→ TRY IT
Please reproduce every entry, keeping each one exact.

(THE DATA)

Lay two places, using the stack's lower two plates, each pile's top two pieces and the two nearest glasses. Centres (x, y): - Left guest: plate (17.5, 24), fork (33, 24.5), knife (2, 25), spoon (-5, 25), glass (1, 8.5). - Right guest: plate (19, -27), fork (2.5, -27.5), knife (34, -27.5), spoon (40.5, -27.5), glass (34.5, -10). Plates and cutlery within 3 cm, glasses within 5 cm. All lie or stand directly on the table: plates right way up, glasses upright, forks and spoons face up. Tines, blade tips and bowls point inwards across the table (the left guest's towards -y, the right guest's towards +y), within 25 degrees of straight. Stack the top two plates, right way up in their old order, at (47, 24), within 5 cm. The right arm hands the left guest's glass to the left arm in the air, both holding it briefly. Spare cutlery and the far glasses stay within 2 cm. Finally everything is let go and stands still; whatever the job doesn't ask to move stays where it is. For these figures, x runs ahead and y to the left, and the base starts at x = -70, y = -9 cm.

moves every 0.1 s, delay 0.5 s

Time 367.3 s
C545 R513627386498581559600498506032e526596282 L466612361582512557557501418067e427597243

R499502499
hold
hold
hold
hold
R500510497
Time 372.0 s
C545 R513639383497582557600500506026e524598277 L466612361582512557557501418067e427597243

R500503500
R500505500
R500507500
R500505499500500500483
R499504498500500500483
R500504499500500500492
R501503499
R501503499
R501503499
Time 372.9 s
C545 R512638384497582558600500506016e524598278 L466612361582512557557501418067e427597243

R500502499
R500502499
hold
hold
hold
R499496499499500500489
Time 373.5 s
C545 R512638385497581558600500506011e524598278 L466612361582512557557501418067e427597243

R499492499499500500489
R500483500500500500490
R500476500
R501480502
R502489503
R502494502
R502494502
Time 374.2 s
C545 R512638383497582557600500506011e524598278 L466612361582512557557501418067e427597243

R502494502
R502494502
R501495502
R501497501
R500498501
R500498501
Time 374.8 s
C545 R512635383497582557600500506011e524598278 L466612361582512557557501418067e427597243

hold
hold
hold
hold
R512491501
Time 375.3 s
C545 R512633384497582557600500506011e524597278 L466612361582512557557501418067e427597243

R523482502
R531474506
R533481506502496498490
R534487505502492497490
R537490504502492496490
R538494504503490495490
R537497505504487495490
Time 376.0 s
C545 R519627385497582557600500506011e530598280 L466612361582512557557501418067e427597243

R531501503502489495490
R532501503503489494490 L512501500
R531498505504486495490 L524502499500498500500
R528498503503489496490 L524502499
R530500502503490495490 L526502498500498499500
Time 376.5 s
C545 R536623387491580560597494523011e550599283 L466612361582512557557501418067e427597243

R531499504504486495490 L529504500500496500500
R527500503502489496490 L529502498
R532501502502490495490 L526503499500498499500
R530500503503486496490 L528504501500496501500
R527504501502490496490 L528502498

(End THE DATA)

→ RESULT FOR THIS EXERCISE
Lay two places, using the stack's lower two plates, each pile's top two pieces and the two nearest glasses. Centres (x, y): - Left guest: plate (17.5, 24), fork (33, 24.5), knife (2, 25), spoon (-5, 25), glass (1, 8.5). - Right guest: plate (19, -27), fork (2.5, -27.5), knife (34, -27.5), spoon (40.5, -27.5), glass (34.5, -10). Plates and cutlery within 3 cm, glasses within 5 cm. All lie or stand directly on the table: plates right way up, glasses upright, forks and spoons face up. Tines, blade tips and bowls point inwards across the table (the left guest's towards -y, the right guest's towards +y), within 25 degrees of straight. Stack the top two plates, right way up in their old order, at (47, 24), within 5 cm. The right arm hands the left guest's glass to the left arm in the air, both holding it briefly. Spare cutlery and the far glasses stay within 2 cm. Finally everything is let go and stands still; whatever the job doesn't ask to move stays where it is. For these figures, x runs ahead and y to the left, and the base starts at x = -70, y = -9 cm.

moves every 0.1 s, delay 0.5 s

Time 367.3 s
C545 R513627386498581559600498506032e526596282 L466612361582512557557501418067e427597243

R499502499
hold
hold
hold
hold
R500510497
Time 372.0 s
C545 R513639383497582557600500506026e524598277 L466612361582512557557501418067e427597243

R500503500
R500505500
R500507500
R500505499500500500483
R499504498500500500483
R500504499500500500492
R501503499
R501503499
R501503499
Time 372.9 s
C545 R512638384497582558600500506016e524598278 L466612361582512557557501418067e427597243

R500502499
R500502499
hold
hold
hold
R499496499499500500489
Time 373.5 s
C545 R512638385497581558600500506011e524598278 L466612361582512557557501418067e427597243

R499492499499500500489
R500483500500500500490
R500476500
R501480502
R502489503
R502494502
R502494502
Time 374.2 s
C545 R512638383497582557600500506011e524598278 L466612361582512557557501418067e427597243

R502494502
R502494502
R501495502
R501497501
R500498501
R500498501
Time 374.8 s
C545 R512635383497582557600500506011e524598278 L466612361582512557557501418067e427597243

hold
hold
hold
hold
R512491501
Time 375.3 s
C545 R512633384497582557600500506011e524597278 L466612361582512557557501418067e427597243

R523482502
R531474506
R533481506502496498490
R534487505502492497490
R537490504502492496490
R538494504503490495490
R537497505504487495490
Time 376.0 s
C545 R519627385497582557600500506011e530598280 L466612361582512557557501418067e427597243

R531501503502489495490
R532501503503489494490 L512501500
R531498505504486495490 L524502499500498500500
R528498503503489496490 L524502499
R530500502503490495490 L526502498500498499500
Time 376.5 s
C545 R536623387491580560597494523011e550599283 L466612361582512557557501418067e427597243

R531499504504486495490 L529504500500496500500
R527500503502489496490 L529502498
R532501502502490495490 L526503499500498499500
R530500503503486496490 L528504501500496501500
R527504501502490496490 L528502498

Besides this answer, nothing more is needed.